Em coerência, e tal como no transcrito n.º 2 do artigo 79.º da CRP, de onde resulta um modelo colaborativo entre os entes públicos e privados na prossecução do direito ao desporto, a Base VI da (ainda vigente) Lei de Bases da Saúde, sob epígrafe “Responsabilidade do Estado”, no n.º 3, remete-nos novamente para o desporto enquanto instrumento das políticas de saúde, in casu no que tange à articulação entre as diferentes tutelas governamentais e no seio da Administração Pública: “Todos os departamentos, especialmente os que atuam nas áreas específicas da segurança e bem-estar social, da educação, do emprego, do desporto, do ambiente, da economia, do sistema fiscal, da habitação e do urbanismo, devem ser envolvidos na promoção da saúde”. Saúde é, portanto, como bem referem Isabel Loureiro e Natércia Miranda (2018), um conceito que podemos centrar “(…) no aumento das capacidades e resistências dos indivíduos e dos grupos da população para lidar de forma positiva com os fatores adversos da vida”. 

 Um dever do Estado 

Temos, pois, um enquadramento jurídico claro que nos conduz a concluir que (também) se alcança a promoção da saúde através do desporto.

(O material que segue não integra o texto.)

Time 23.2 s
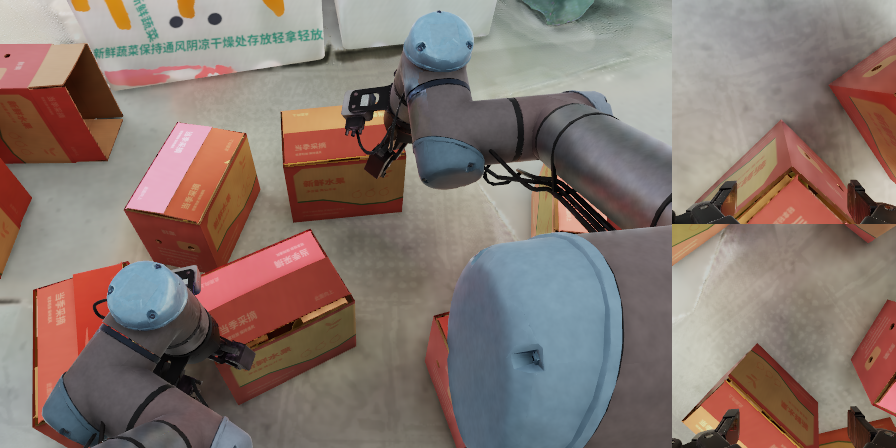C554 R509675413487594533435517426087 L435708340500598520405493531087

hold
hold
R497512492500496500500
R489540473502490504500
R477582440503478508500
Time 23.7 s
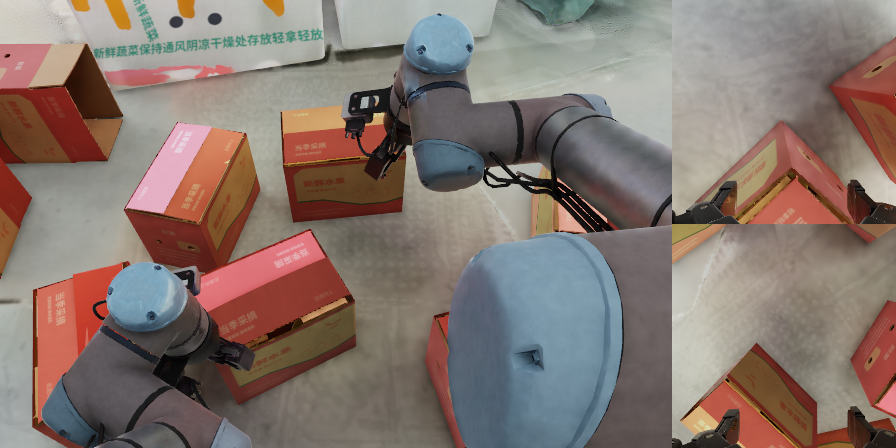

Nesse sentido, é imperioso que a prossecução das políticas públicas do desporto e da saúde se complementem e harmonizem. Mais: não se trata de uma opção do legislador, mas sim de uma obrigação, de um dever do Estado, de concretização de normas constitucionais, sob pena de este falhar, por omissão. O Estado tem o dever de promover as condições económicas, sociais e culturais necessárias a uma vida saudável; como salienta Rui Medeiros (2017), exige-se “(…) do Estado prestador a adoção de condutas ativas no sentido da sua promoção, da prevenção e do combate à doença”. É verdade que o Estado nos últimos anos tem atuado, devendo reconhecer-se que a “Promoção da Atividade Física” é uma das áreas nas quais a Direção-Geral de Saúde vem desenvolvendo “programas de saúde”, no âmbito do “Plano Nacional de Saúde” e realçar o facto de estarem a ser promovidos “projetos-piloto e o seu acompanhamento e avaliação, com o objetivo de reforçar a integração da promoção da atividade física nos cuidados de saúde no SNS”. Enfatize-se também o Plano Nacional de Saúde – Revisão e Extensão a 2020, em que uma das propostas é “o reforço de estratégias intersectoriais que promovam a saúde, através da minimização de fatores de risco”, entre os quais a “ausência de atividade física”, para além da Estratégia Nacional para a Promoção da Atividade Física, da Saúde e do Bem-Estar (ENPAF 2016-2025). Tudo parece, portanto, convergir num propósito comum, mas que sempre permanecerá incompleto e, acima de tudo, e salvo melhor opinião, ilegal e inconstitucional, se não se traduzir também num regime fiscal adequado: para os utentes, para os profissionais e para proprietários/quem explora as infraestruturas desportivas. Haja, pois, coragem, coerência e ação. Para que, como se diz na gíria popular, “bata a bota com a perdigota”.